In 1987 I fell in love with the Solution Focused approach and this passion, which has lasted 35 years so far, shows no signs of abating! Indeed you could argue that, apart from a short flirtation with Narrative Therapy, I have remained entirely faithful throughout those years and that my relationship with Narrative never threatened my love for Solution Focus; it was never really serious. So what explains this long-standing commitment to just one approach? In attempting to answer this question I am not going to attempt to rank a range of factors – they are all important – but let’s start from the therapeutic cliché that I grew up with, professionally speaking, and that is ‘no pain no gain’. This idea ‘no pain no gain’ seemed to be rooted not just in therapy but in British, rather puritan, thinking more generally, but that concept, it seems to me, came with ‘costs’.
The idea that change was painful and difficult and that change required us to confront and to challenge embedded, deep-rooted, ‘realities’ and that doing so was inevitably ‘disruptive’ naturally limited access to therapy. In order to undergo the supposed ‘rigours’ of therapy people were thought to have to be well-supported, in stable settings, thereby excluding most of the children in care with whom I ever had the experience of working. Therapy for people with long-standing challenges was not only thought to be ‘painful’ but in addition to require long-term interventions, thereby excluding another tranche of people for whom long term, disruptive therapy was never going to be a realistic option, even if the Health Service was funding it. The ‘no pain no gain’ idea certainly thereby came with consequences limiting access to therapy to the few who were living in the right conditions, sufficiently well-supported and who could maintain therapy over a long period of time.
When we started using Solution Focused Brief Therapy in 1987 very quickly we began to notice some interesting ‘side-effects’. We noticed that people seemed to enjoy sessions and that there was a lot of smiling and laughing even when clients came bringing with them distressing stories of abuse, of trauma, of violence, of neglect, of pain and of long-standing difficulty. We noticed that towards the ends of sessions our clients seemed to feel better about themselves, prouder of their achievements, feeling more in control of their lives and they seemed to have a greater sense of possibility. They seemed to have re-discovered hope which for many of them had been absent, or at the very least somewhat hidden, for a long time. And of course they were going to do something useful before we saw them again and we trusted them sufficiently not to need to ‘pin them down’ as to what that ‘something useful’ was going to turn out to be. They would tell us when we next met.
This experience, from the very early days of our use of Solution Focus, challenged the necessity for pain. People changed, they maintained their changes and they did not seem to feel any pain in so doing.

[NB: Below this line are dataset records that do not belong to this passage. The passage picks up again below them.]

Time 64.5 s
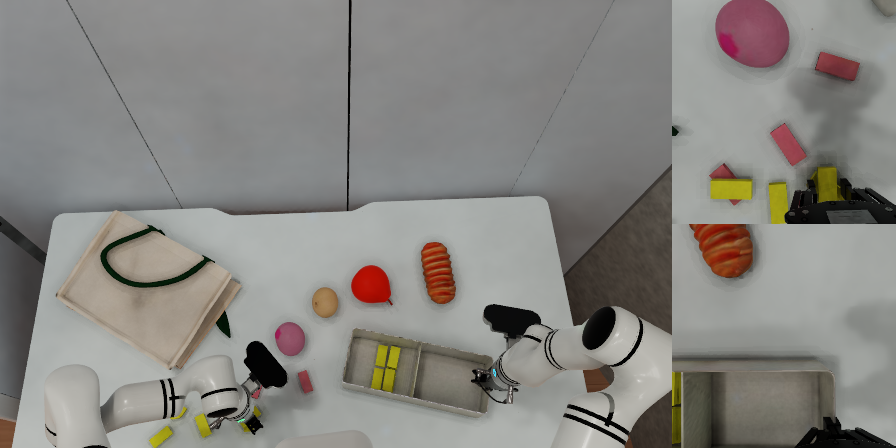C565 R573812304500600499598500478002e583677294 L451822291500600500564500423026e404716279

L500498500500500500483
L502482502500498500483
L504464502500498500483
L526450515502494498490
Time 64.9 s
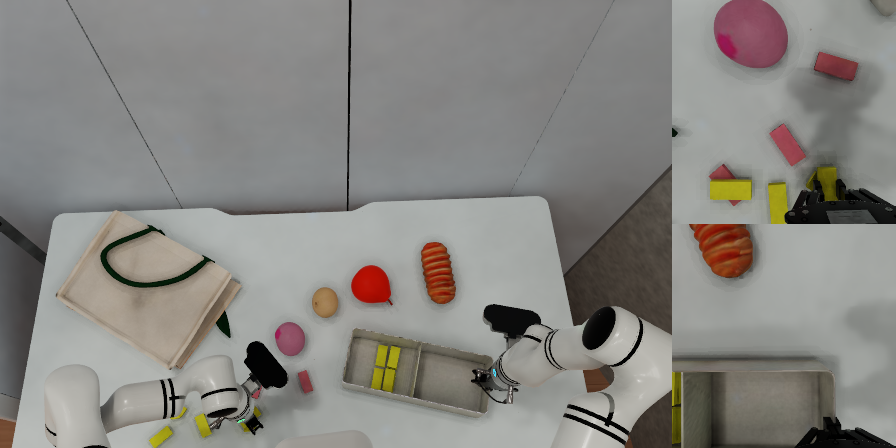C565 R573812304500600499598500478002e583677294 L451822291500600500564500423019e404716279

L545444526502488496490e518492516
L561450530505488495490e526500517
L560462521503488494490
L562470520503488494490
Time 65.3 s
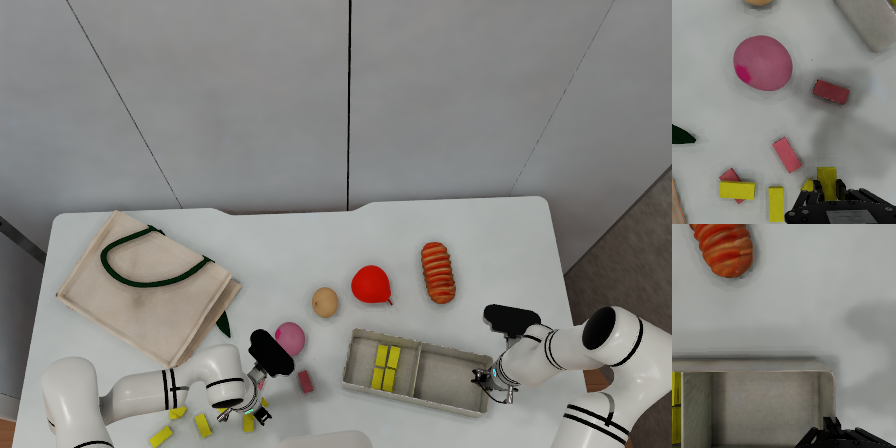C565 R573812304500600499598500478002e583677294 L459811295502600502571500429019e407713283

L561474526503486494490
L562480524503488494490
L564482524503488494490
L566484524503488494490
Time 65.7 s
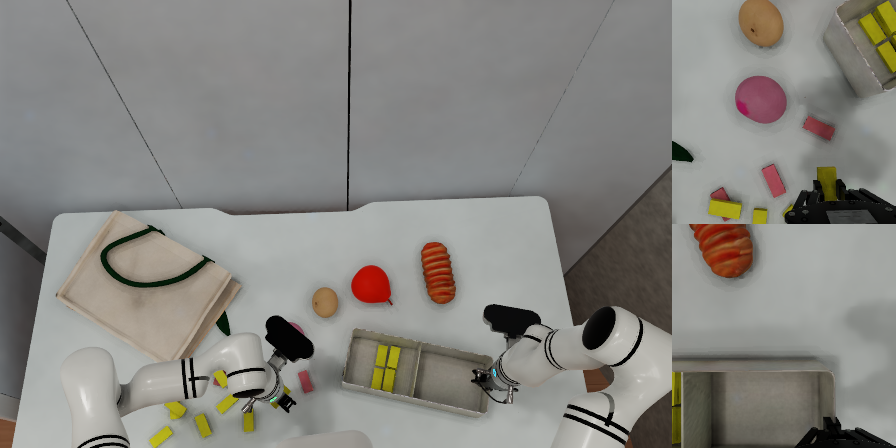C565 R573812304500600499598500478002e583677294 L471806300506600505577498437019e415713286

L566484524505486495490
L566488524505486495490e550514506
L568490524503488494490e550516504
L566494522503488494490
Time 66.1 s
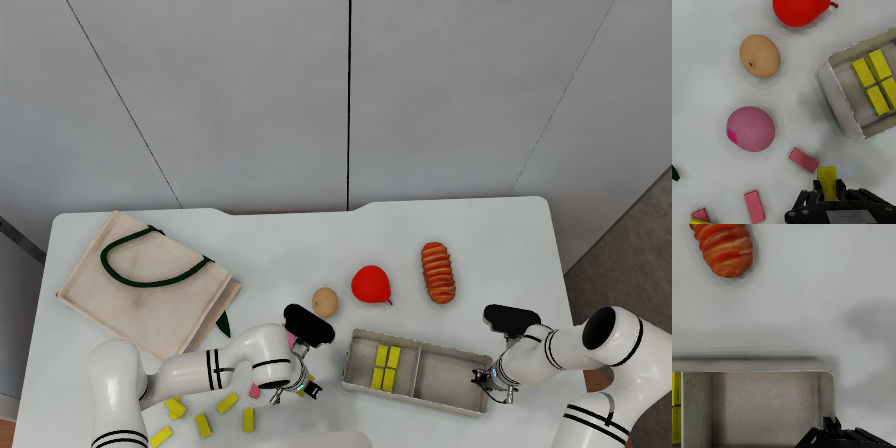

So the ‘no pain no gain’ idea was not it appeared a universal truth, applying to every model of therapy, but merely one idea that applied to some models of therapy. Indeed on reflection we realised that there was no reason for change to be painful since after all change, we realised, was happening all the time and indeed the client was already living elements of their preferred future, the exceptions and the instances that so often went unnoticed or at the least unvalued. Further change could be thought of as the client doing more of things that they were already doing. The person that the client wished to be was already there, present albeit in the shadows of the client’s life, unnoticed, and very often all that we were doing was asking questions which invited that version of the client into the lime-light, to take front-stage. Why would this be painful?
Re-shaping our assumptions about the change process made therapy accessible to people who had previously been excluded. We could now work with those children in care in shaky placements without a great deal of support, we could work with people who would never ever have been able to sustain long-term interventions. We could work with people who would have been excluded from therapy in the past. What was there not to love about an approach that allowed this? The love affair was already underway.